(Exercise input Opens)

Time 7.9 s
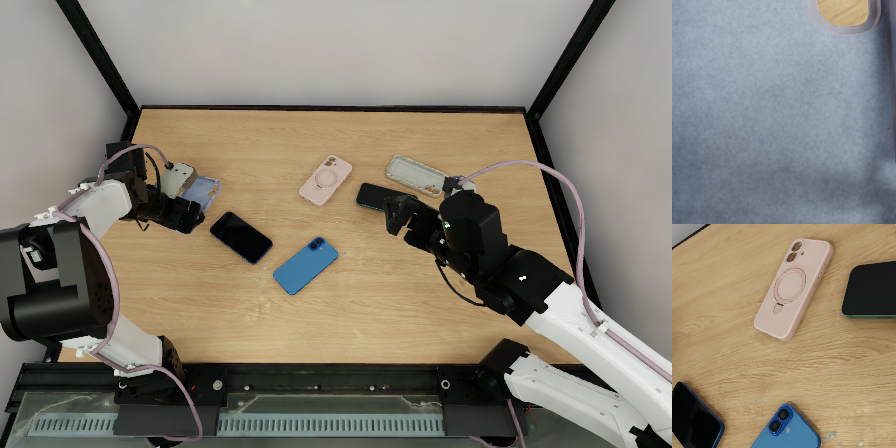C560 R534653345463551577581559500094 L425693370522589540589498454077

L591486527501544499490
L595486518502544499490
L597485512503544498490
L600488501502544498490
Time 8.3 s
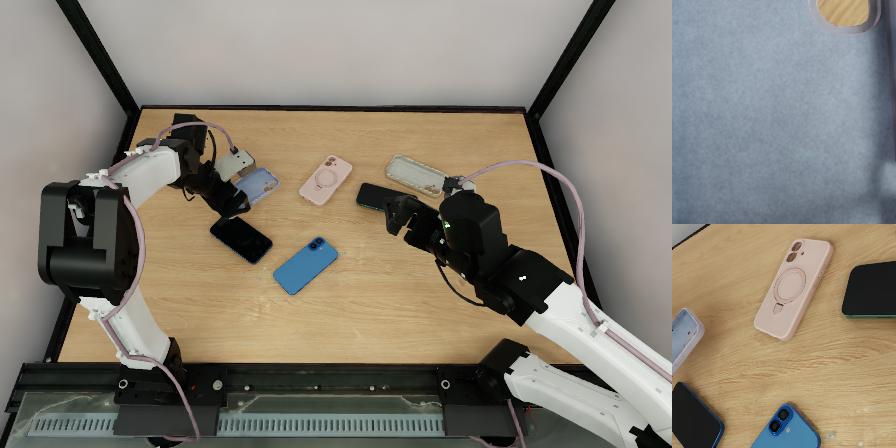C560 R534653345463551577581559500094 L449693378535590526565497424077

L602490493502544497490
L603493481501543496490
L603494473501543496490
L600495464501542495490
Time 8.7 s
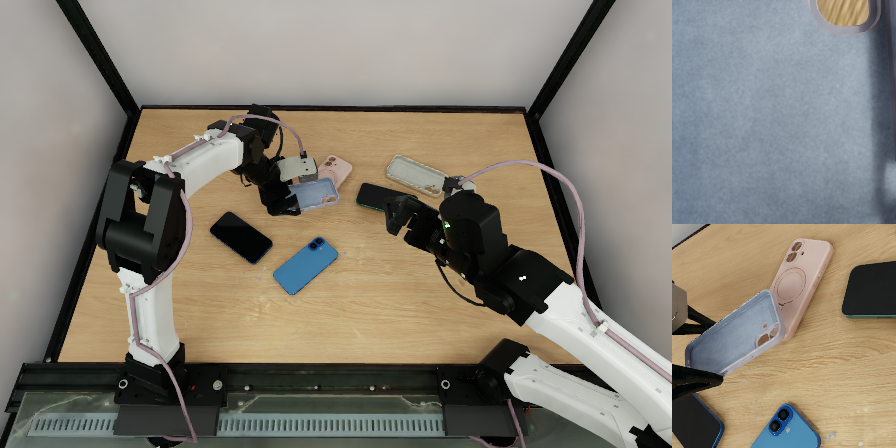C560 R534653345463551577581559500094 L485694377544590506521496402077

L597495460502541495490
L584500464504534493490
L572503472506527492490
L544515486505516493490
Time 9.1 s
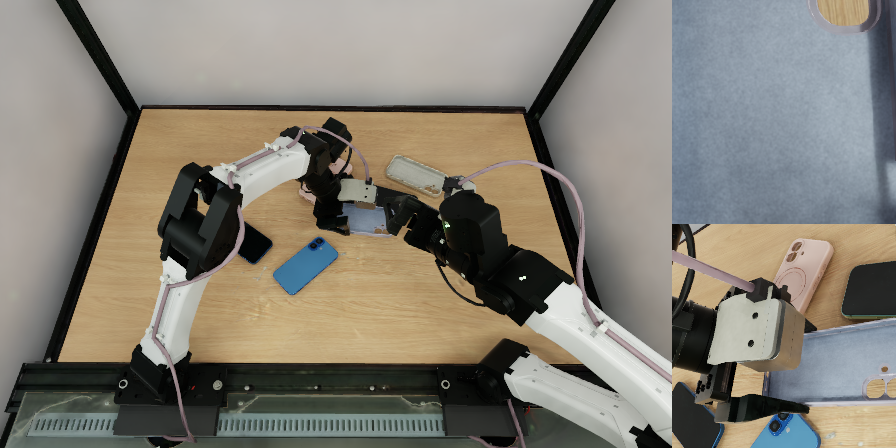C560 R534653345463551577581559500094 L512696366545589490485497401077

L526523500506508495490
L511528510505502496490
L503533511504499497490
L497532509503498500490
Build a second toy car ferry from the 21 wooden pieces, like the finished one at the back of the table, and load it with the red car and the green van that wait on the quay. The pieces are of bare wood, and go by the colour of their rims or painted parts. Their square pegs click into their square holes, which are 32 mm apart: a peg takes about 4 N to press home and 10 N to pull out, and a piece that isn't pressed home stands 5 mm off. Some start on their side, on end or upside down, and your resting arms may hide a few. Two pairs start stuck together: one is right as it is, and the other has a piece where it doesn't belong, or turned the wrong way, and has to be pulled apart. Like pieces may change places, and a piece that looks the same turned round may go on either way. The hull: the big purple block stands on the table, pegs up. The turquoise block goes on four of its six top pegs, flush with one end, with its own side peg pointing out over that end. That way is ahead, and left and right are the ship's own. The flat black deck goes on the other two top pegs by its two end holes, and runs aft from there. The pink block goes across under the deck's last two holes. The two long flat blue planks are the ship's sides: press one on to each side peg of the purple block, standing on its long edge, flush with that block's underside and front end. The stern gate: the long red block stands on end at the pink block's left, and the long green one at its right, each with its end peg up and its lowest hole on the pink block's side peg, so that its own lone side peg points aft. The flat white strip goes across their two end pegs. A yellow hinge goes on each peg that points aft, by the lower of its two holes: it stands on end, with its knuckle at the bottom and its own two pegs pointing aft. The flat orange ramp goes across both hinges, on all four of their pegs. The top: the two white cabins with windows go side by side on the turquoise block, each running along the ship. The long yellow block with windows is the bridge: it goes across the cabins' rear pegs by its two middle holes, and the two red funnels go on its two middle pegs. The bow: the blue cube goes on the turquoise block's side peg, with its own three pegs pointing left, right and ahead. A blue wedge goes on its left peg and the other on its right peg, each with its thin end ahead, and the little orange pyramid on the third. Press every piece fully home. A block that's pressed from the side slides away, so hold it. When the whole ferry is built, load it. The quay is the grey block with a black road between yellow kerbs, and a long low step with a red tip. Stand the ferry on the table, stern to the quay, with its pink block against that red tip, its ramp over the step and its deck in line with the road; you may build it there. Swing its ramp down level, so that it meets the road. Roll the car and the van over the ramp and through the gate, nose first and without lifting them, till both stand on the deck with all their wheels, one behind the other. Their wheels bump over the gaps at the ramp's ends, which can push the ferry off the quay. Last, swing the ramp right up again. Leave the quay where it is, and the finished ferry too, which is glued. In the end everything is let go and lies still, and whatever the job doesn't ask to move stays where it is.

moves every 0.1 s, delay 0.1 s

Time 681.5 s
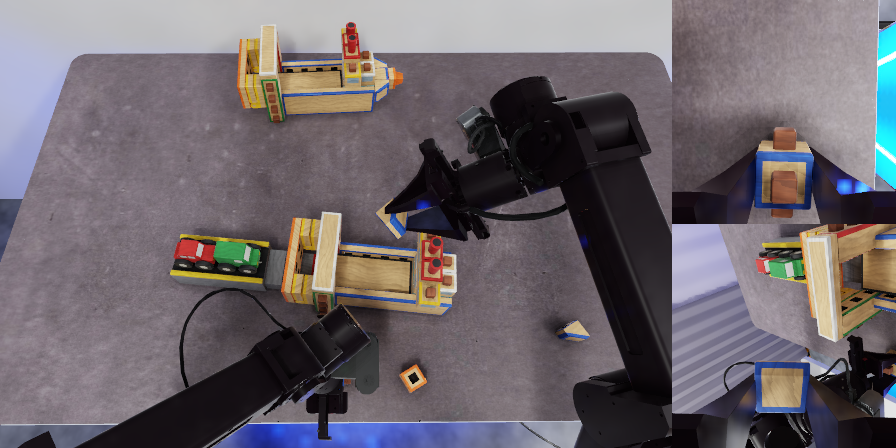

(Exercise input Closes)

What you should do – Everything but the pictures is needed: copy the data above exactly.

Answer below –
Time 7.9 s
C560 R534653345463551577581559500094 L425693370522589540589498454077

L591486527501544499490
L595486518502544499490
L597485512503544498490
L600488501502544498490
Time 8.3 s
C560 R534653345463551577581559500094 L449693378535590526565497424077

L602490493502544497490
L603493481501543496490
L603494473501543496490
L600495464501542495490
Time 8.7 s
C560 R534653345463551577581559500094 L485694377544590506521496402077

L597495460502541495490
L584500464504534493490
L572503472506527492490
L544515486505516493490
Time 9.1 s
C560 R534653345463551577581559500094 L512696366545589490485497401077

L526523500506508495490
L511528510505502496490
L503533511504499497490
L497532509503498500490
Build a second toy car ferry from the 21 wooden pieces, like the finished one at the back of the table, and load it with the red car and the green van that wait on the quay. The pieces are of bare wood, and go by the colour of their rims or painted parts. Their square pegs click into their square holes, which are 32 mm apart: a peg takes about 4 N to press home and 10 N to pull out, and a piece that isn't pressed home stands 5 mm off. Some start on their side, on end or upside down, and your resting arms may hide a few. Two pairs start stuck together: one is right as it is, and the other has a piece where it doesn't belong, or turned the wrong way, and has to be pulled apart. Like pieces may change places, and a piece that looks the same turned round may go on either way. The hull: the big purple block stands on the table, pegs up. The turquoise block goes on four of its six top pegs, flush with one end, with its own side peg pointing out over that end. That way is ahead, and left and right are the ship's own. The flat black deck goes on the other two top pegs by its two end holes, and runs aft from there. The pink block goes across under the deck's last two holes. The two long flat blue planks are the ship's sides: press one on to each side peg of the purple block, standing on its long edge, flush with that block's underside and front end. The stern gate: the long red block stands on end at the pink block's left, and the long green one at its right, each with its end peg up and its lowest hole on the pink block's side peg, so that its own lone side peg points aft. The flat white strip goes across their two end pegs. A yellow hinge goes on each peg that points aft, by the lower of its two holes: it stands on end, with its knuckle at the bottom and its own two pegs pointing aft. The flat orange ramp goes across both hinges, on all four of their pegs. The top: the two white cabins with windows go side by side on the turquoise block, each running along the ship. The long yellow block with windows is the bridge: it goes across the cabins' rear pegs by its two middle holes, and the two red funnels go on its two middle pegs. The bow: the blue cube goes on the turquoise block's side peg, with its own three pegs pointing left, right and ahead. A blue wedge goes on its left peg and the other on its right peg, each with its thin end ahead, and the little orange pyramid on the third. Press every piece fully home. A block that's pressed from the side slides away, so hold it. When the whole ferry is built, load it. The quay is the grey block with a black road between yellow kerbs, and a long low step with a red tip. Stand the ferry on the table, stern to the quay, with its pink block against that red tip, its ramp over the step and its deck in line with the road; you may build it there. Swing its ramp down level, so that it meets the road. Roll the car and the van over the ramp and through the gate, nose first and without lifting them, till both stand on the deck with all their wheels, one behind the other. Their wheels bump over the gaps at the ramp's ends, which can push the ferry off the quay. Last, swing the ramp right up again. Leave the quay where it is, and the finished ferry too, which is glued. In the end everything is let go and lies still, and whatever the job doesn't ask to move stays where it is.

moves every 0.1 s, delay 0.1 s

Time 681.5 s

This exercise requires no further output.